Improving Energy Storage Technologies for Concentrating Solar Power Systems
On May 21st, the Department of Energy SunShot Initiative announced $10M for six new R&D projects that will advance innovative concentrating solar power (CSP) technologies. The Concentrating Solar Power: Efficiently Leveraging Equilibrium Mechanisms for Engineering New Thermochemical Storage (CSP:ELEMENTS) funding program supports developing thermochemical energy storage (TCES) systems that can validate a cost of ≤ $15/kWhth and operate at temperatures ≥ 650 °C (> 1200 °F).

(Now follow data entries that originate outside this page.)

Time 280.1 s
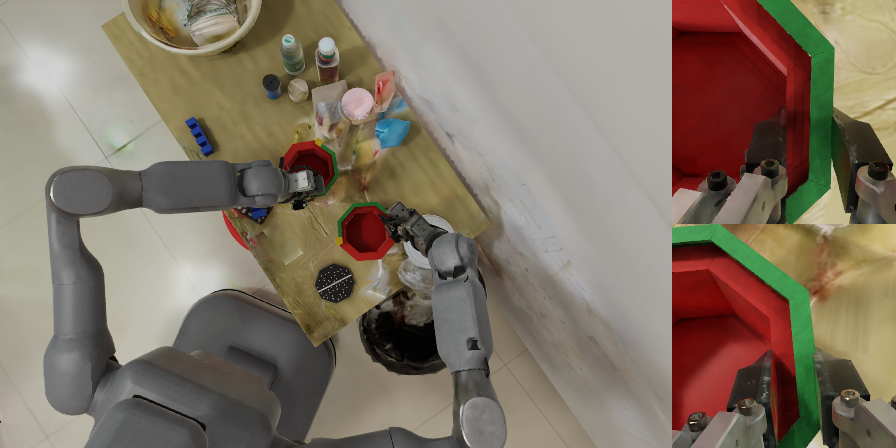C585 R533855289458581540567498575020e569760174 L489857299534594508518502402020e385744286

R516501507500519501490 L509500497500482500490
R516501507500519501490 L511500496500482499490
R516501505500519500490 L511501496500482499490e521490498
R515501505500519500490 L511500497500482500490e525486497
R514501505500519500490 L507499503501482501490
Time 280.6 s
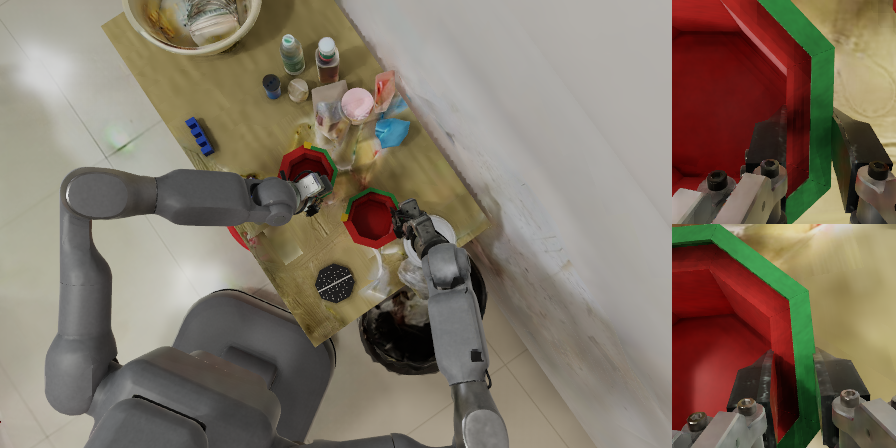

TCES presents opportunities for storing the sun’s energy at high densities in the form of chemical bonds (thus using less storage material) for use in utility-scale CSP electricity generation. “By improving energy storage technologies for concentrating solar power systems, we can enhance our ability to provide clean and reliable solar power, even when the sun is not shining,” said Energy Secretary Ernest Moniz.
One of the six SunShot Initiative R&D projects, The Sandia-led CSP:ELEMENTS-funded project, “PROMOTES” ([High] Performance Reduction/Oxidation Metal Oxides for Thermochemical Energy Storage), proposes a system that concentrates sunlight onto a falling curtain of particles called perovskites. These perovskites utilize the heat to undergo a reaction which “stores” the concentrated solar thermal energy in chemical bonds. The perovskites are then stored until the heat is required. Exposing the perovskites to air reverses the chemical reaction, releasing the stored solar heat energy for use in a very efficient air-Brayton electric power generation system.
The PROMOTES research team members and key participants include:
- Sandia National Laboratories: Drs. James Miller, Andrea Ambrosini, and Clifford Ho.
- Georgia Institute of Technology: Profs. Peter Loutzenhiser and Sheldon Jeter.
- King Saud University: Prof. Hany Al-Ansary.
- Arizona State University: Prof. Ellen Stechel.
The Sandia-led PROMOTES project will leverage Sandia’s deep experience and knowledge base in metal-oxide thermochemistry and solar particle receivers/reactor work currently funded by the DOE SunShot Initiative to methodically design, develop, characterize, and demonstrate a robust and innovative storage cycle based on newly developed redox-active metal oxides. Sandia and collaborators will develop, characterize, and demonstrate a first-of-its-kind 100 kWth particle-based TCES system for direct integration with combined-cycle Air Brayton power generator based on the endothermic reduction and exothermic reoxidation of our developed metal-oxide materials.